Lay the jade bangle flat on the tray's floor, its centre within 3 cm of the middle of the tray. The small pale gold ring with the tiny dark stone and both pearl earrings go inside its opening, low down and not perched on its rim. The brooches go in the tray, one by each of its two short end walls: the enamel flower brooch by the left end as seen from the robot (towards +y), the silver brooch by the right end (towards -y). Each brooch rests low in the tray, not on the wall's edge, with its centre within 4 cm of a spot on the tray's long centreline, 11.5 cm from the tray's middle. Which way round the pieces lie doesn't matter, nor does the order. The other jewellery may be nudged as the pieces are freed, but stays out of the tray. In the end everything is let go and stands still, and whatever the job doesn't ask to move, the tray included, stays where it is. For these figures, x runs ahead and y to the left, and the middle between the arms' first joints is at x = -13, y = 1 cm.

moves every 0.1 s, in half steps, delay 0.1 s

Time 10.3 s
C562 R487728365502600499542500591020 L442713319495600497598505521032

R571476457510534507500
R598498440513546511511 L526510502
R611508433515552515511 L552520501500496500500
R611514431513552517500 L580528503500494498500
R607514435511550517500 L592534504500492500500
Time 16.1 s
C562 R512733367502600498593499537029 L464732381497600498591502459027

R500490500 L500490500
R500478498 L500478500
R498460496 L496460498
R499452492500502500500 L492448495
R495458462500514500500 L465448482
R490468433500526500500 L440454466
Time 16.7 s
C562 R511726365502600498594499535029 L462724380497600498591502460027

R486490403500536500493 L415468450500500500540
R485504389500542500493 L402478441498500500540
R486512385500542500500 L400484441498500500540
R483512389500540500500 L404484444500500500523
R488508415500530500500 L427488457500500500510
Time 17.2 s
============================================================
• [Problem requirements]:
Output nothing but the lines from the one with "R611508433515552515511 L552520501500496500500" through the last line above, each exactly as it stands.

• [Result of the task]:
R611508433515552515511 L552520501500496500500
R611514431513552517500 L580528503500494498500
R607514435511550517500 L592534504500492500500
Time 16.1 s
C562 R512733367502600498593499537029 L464732381497600498591502459027

R500490500 L500490500
R500478498 L500478500
R498460496 L496460498
R499452492500502500500 L492448495
R495458462500514500500 L465448482
R490468433500526500500 L440454466
Time 16.7 s
C562 R511726365502600498594499535029 L462724380497600498591502460027

R486490403500536500493 L415468450500500500540
R485504389500542500493 L402478441498500500540
R486512385500542500500 L400484441498500500540
R483512389500540500500 L404484444500500500523
R488508415500530500500 L427488457500500500510
Time 17.2 s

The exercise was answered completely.